Tesco PLC (LON:TSCO) shares are getting a boost from a buyback that has taken out about 1.6% of shares so far, a larger impact than the recent 10 basis point drop in grocery market share. The London Stock Exchange is set for a standard session on June 30, trading from 0800 to 1630 BST.
Tesco said Tuesday it bought 5 million shares on June 29, paying an average 463.61p. The highest price hit 465.60p, the lowest was 459.80p. The company now has 6.2825 billion shares out. Tesco has spent £468.2 million on the current buyback since it started on April 22.
| Buyback measure | Figure | Why it matters |
|---|---|---|
| June 29 shares bought | 5.0 mln | Represents 0.08% of shares out |
| June 29 cash used | £23.2 mln | Paid an average 463.61p per share |
| Programme spent so far | £468.2 mln | Used up 62.4% of £750 mln target |
| Shares bought since April 22 | 102.6 mln | That’s 1.63% of the stock |
| Remaining authority | £281.8 mln | Enough for around 60.8 mln shares at Monday’s price |
| Possible further cancellation | 0.97% | Figure is based on the latest share count |
There’s only a small spread here. Hargreaves Lansdown’s delayed quote had Tesco at a 462.50p mid-price—1.1p under the average price Tesco paid Monday. The HL page showed Tesco’s market cap at £28.93 billion, so Monday’s buyback made up about 0.08% of the equity.

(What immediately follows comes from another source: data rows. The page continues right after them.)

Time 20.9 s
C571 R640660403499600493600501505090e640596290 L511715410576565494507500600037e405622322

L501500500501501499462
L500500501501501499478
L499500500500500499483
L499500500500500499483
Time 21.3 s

Tesco is seeing support even as its sales data show weaker growth. Worldpanel by Numerator said UK grocery inflation eased to 3.0% in the four weeks to June 14, with grocery sales up 2.4%. That suggests volumes are down after price hikes. Promotions made up 30.4% of sales. Tesco’s 12-week sales growth slowed to 1.2%, while J Sainsbury PLC (LON:SBRY) saw a 2.0% rise in sales.

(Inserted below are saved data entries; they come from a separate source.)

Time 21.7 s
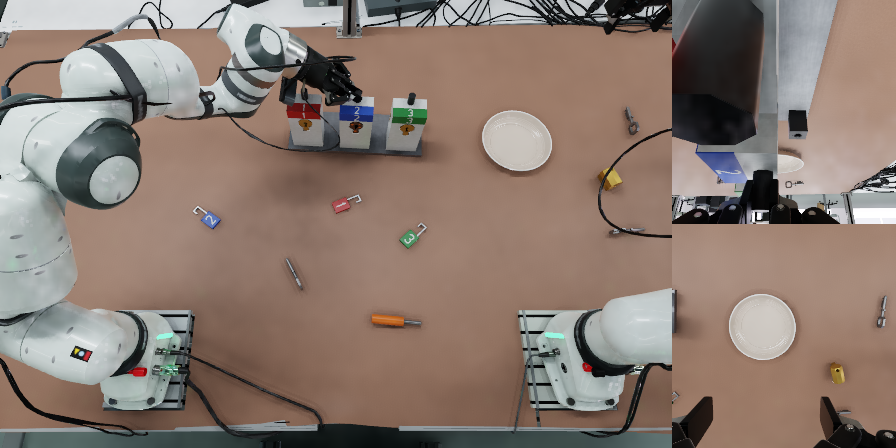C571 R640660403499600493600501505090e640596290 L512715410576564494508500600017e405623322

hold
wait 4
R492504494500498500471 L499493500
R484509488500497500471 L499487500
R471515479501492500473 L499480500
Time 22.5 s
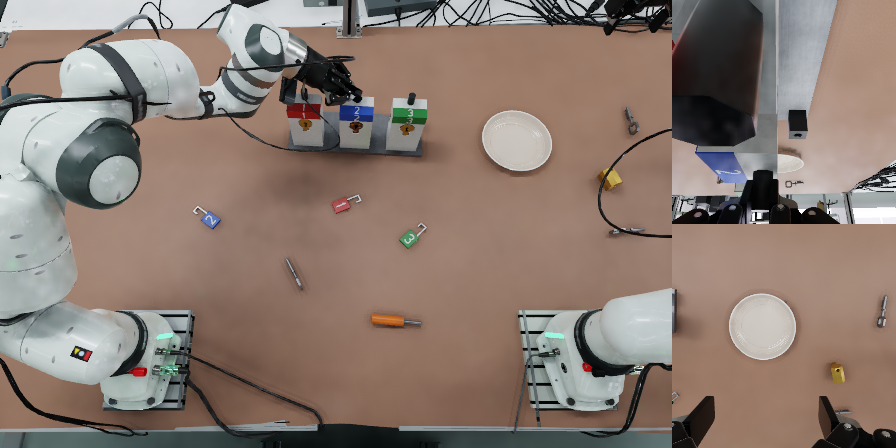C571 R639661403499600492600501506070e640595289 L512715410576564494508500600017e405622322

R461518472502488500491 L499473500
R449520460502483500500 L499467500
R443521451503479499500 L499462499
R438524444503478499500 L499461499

| Measure | Tesco | Sainsbury | Sector read |
|---|---|---|---|
| Latest company Q1 like-for-like sales | UK up 1.8% | Ex-fuel up 2.1% | Growth has slowed compared to previous quarters |
| Grocery/food growth | UK food up 2.6% | Grocery up 3.6% | Food still outpaces non-food |
| Non-food read | Non-food fell 0.5% | General merchandise and clothing dropped 3.7%; Argos off 0.5% | Discretionary categories remain soft |
| Market data to June 14 | Sales rose 1.2%; share down 10 bps | Sales up 2.0%; share up 10 bps | Tesco lost share, Sainsbury gained slightly |
| Share reaction in latest cited update | Tesco dropped 2.6% after Q1 | Sainsbury gained 2.4% Tuesday | Guidance and weaker non-food drove moves |
Tesco’s June 18 update came in below the 2.3% consensus for UK like-for-like sales growth. CEO Ken Murphy told Reuters last year’s base had been “truly exceptional” and called the result “not a sign of a slowdown per se.” Charles Stanley’s Garry White said the decision to keep guidance “should reassure investors” that Tesco can handle price competition and profit. Reuters
The transcript breaks down what’s selling. CFO Imran Nawaz said online sales are “growing at around 9,” big stores are up about 1.5%. Convenience is down a bit. CEO Murphy said weather mattered more to shoppers than World Cup sentiment.
Sainsbury’s offered a new read on peers with its update Tuesday. CEO Simon Roberts said demand “really hit record levels” in the heatwave, calling out pizza, ice cream and berries. The grocer held its 2026/27 underlying operating profit outlook at £975 million to £1.075 billion. Reuters
Inflation isn’t as tough as expected but hasn’t disappeared. Food prices in the UK rose 2.4% in June, according to British Retail Consortium data, the slowest increase since March 2025. BRC chief Helen Dickinson said “a competitive market is keeping inflation in check for now,” but pointed to cost pressures from national insurance, packaging taxes, weather, and geopolitics. Reuters
Matt Britzman, senior equity analyst at Hargreaves Lansdown, said Tesco’s Q1 miss looked like “a temporary blip rather than a bigger trend.” He called the 2.6% UK food growth solid and pointed to free cash flow as supporting both Tesco’s price position and its share buyback. HL
Tesco is sticking with its guidance for group adjusted operating profit, keeping the range at £3.0 billion to £3.3 billion for the year ending February 2027. Free cash flow is seen between £1.5 billion and £2.0 billion.